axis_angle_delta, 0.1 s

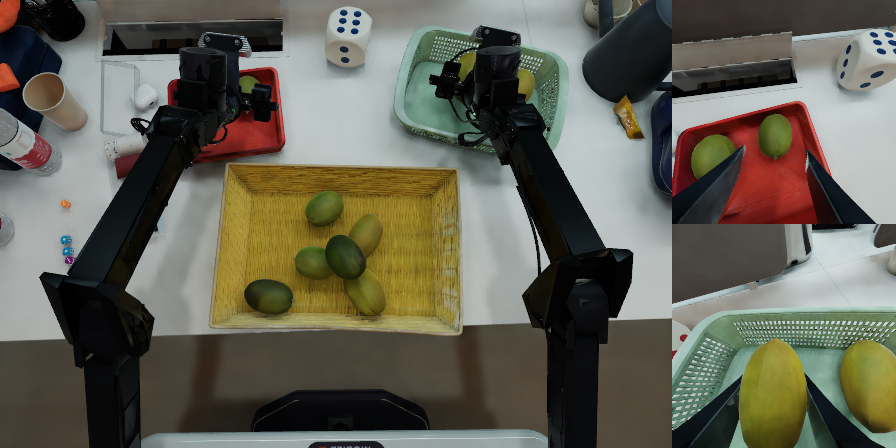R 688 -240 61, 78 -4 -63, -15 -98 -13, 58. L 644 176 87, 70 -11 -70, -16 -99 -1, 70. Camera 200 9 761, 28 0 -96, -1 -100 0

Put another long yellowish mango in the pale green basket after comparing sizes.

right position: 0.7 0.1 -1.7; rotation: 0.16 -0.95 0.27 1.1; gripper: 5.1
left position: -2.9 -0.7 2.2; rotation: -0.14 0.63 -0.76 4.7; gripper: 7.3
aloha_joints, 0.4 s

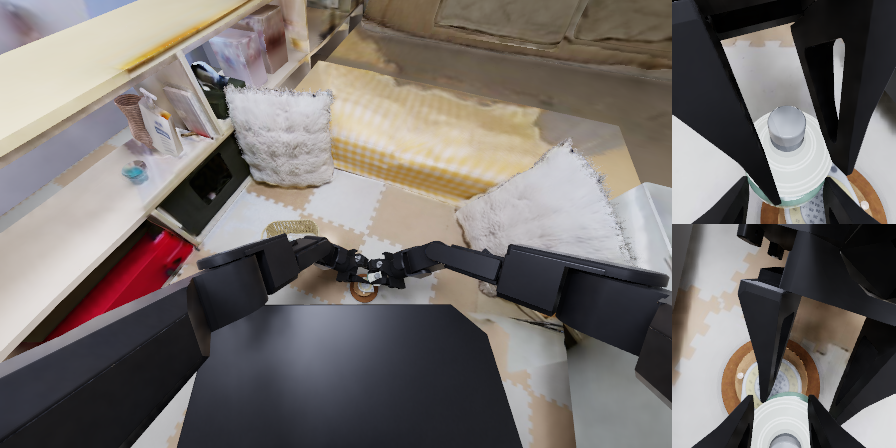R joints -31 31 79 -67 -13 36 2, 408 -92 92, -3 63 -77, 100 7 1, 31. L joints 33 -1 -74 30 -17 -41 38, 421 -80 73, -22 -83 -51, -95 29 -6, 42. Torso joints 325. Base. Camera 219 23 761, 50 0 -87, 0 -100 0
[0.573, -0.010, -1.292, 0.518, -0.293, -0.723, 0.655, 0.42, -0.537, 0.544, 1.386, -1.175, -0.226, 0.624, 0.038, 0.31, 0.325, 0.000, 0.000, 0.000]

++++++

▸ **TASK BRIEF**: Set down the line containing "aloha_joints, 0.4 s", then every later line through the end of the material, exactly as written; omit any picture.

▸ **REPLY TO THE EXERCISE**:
aloha_joints, 0.4 s

R joints -31 31 79 -67 -13 36 2, 408 -92 92, -3 63 -77, 100 7 1, 31. L joints 33 -1 -74 30 -17 -41 38, 421 -80 73, -22 -83 -51, -95 29 -6, 42. Torso joints 325. Base. Camera 219 23 761, 50 0 -87, 0 -100 0
[0.573, -0.010, -1.292, 0.518, -0.293, -0.723, 0.655, 0.42, -0.537, 0.544, 1.386, -1.175, -0.226, 0.624, 0.038, 0.31, 0.325, 0.000, 0.000, 0.000]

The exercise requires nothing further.